我正在尝试使用dataproc上的pyspark将数据帧内容写入谷歌云存储。尽管写入成功,但我在下面粘贴的日志中有很多警告消息。在创建集群或pyspark程序时,是否需要一些我缺少的设置?或者这是一些谷歌问题?
注意:数据框在Google存储空间上写入的数据是> 120 GB未压缩。但即使处理未压缩的1GB大小的数据,我也注意到了相同的警告。这是一个简单的数据帧,有50列可供读取,有些转换完成并写入磁盘。
Dataframe Write语句如下所示:
df.write.partitionBy("dt").format('csv').mode("overwrite").options(delimiter="|").save("gs://bucket/tbl/")
Pyspark日志中的警告声明:
18/04/01 19:58:28 WARN org.apache.spark.scheduler.TaskSetManager: Lost task 182.0 in stage 3.0 (TID 68943, admg-tellrd-w-20.c.syw-analytics-repo-dev.internal, executor 219): org.apache.spark.SparkException: Task failed while writing rows
at org.apache.spark.sql.execution.datasources.FileFormatWriter$.org$apache$spark$sql$execution$datasources$FileFormatWriter$$executeTask(FileFormatWriter.scala:272)

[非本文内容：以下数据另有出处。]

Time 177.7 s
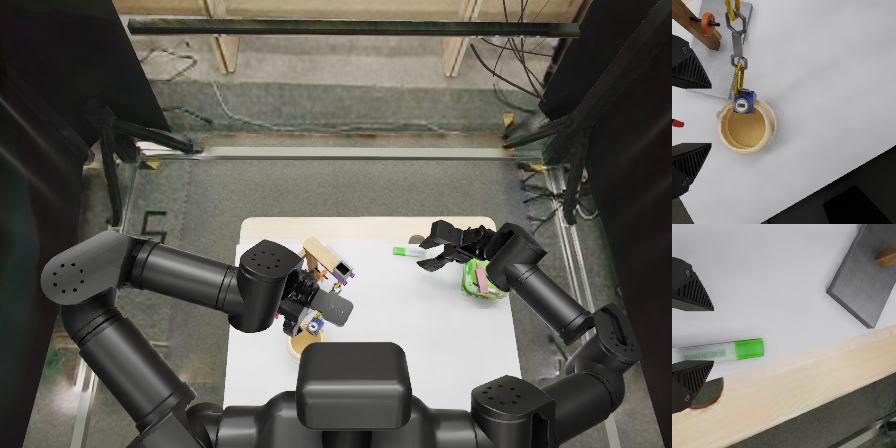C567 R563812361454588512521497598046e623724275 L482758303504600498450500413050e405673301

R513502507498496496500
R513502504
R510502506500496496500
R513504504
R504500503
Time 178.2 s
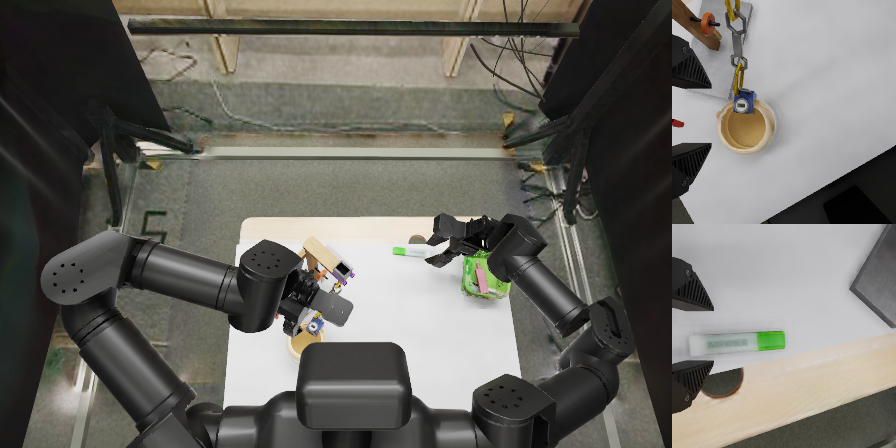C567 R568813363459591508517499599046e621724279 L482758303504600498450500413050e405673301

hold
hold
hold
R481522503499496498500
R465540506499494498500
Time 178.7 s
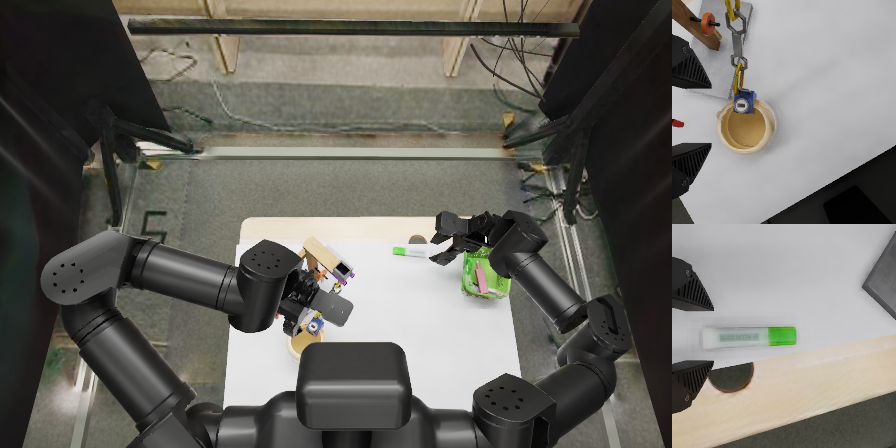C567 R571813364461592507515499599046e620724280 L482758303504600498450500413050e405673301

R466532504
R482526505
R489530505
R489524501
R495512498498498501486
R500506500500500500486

at org.apache.spark.sql.execution.datasources.FileFormatWriter$$anonfun$write$1$$anonfun$apply$mcV$sp$1.apply(FileFormatWriter.scala:191)

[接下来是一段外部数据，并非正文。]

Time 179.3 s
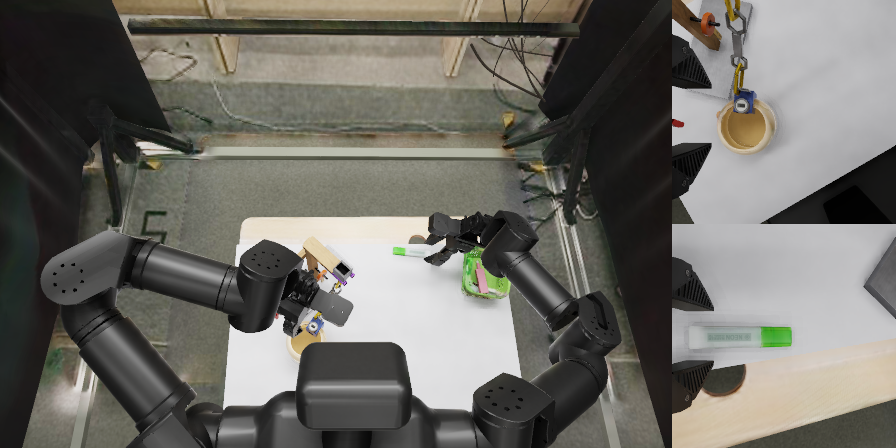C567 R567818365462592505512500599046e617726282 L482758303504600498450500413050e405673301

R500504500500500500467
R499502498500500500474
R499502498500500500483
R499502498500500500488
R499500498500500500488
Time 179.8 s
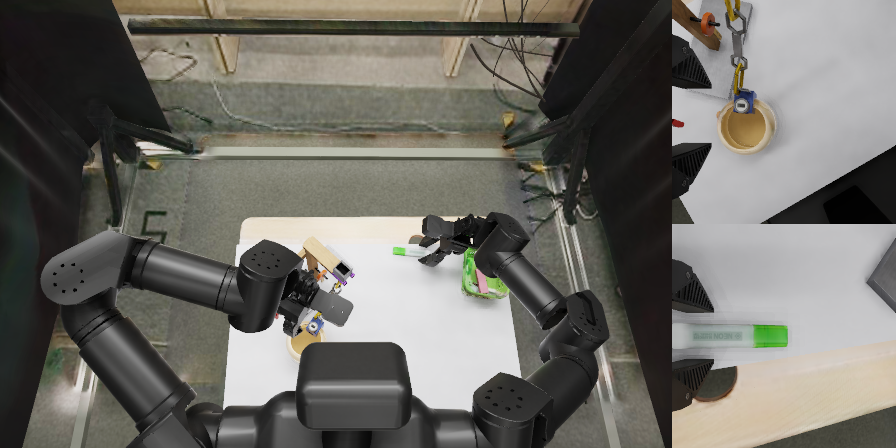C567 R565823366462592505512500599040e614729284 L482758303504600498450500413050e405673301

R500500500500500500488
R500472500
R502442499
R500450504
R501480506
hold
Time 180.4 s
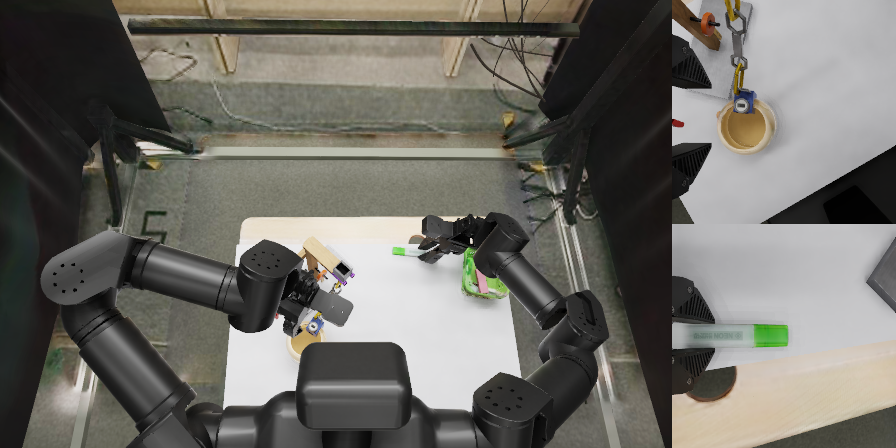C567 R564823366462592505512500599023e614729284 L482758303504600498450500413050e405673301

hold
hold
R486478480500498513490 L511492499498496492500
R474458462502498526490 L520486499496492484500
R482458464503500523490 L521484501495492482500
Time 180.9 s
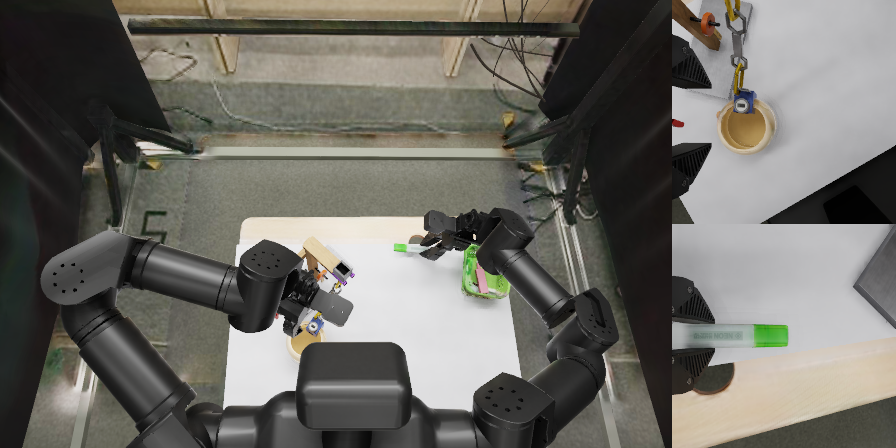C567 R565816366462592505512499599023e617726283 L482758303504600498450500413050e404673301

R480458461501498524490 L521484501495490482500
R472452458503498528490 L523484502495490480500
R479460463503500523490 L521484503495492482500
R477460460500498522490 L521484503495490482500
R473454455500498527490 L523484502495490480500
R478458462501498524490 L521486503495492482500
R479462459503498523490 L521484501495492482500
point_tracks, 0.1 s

at org.apache.spark.sql.execution.datasources.FileFormatWriter$$anonfun$write$1$$anonfun$apply$mcV$sp$1.apply(FileFormatWriter.scala:190)
at org.apache.spark.scheduler.ResultTask.runTask(ResultTask.scala:87)
at org.apache.spark.scheduler.Task.run(Task.scala:108)
at org.apache.spark.executor.Executor$TaskRunner.run(Executor.scala:335)
at java.util.concurrent.ThreadPoolExecutor.runWorker(ThreadPoolExecutor.java:1149)
at java.util.concurrent.ThreadPoolExecutor$Worker.run(ThreadPoolExecutor.java:624)
at java.lang.Thread.run(Thread.java:748)
Caused by: java.lang.IllegalStateException: Error closing the output.
at com.univocity.parsers.common.AbstractWriter.close(AbstractWriter.java:861)
at org.apache.spark.sql.execution.datasources.csv.UnivocityGenerator.close(UnivocityGenerator.scala:86)
at org.apache.spark.sql.execution.datasources.csv.CsvOutputWriter.close(CSVFileFormat.scala:141)
at org.apache.spark.sql.execution.datasources.FileFormatWriter$DynamicPartitionWriteTask.releaseResources(FileFormatWriter.scala:475)
at org.apache.spark.sql.execution.datasources.FileFormatWriter$DynamicPartitionWriteTask$$anonfun$execute$2.apply(FileFormatWriter.scala:450)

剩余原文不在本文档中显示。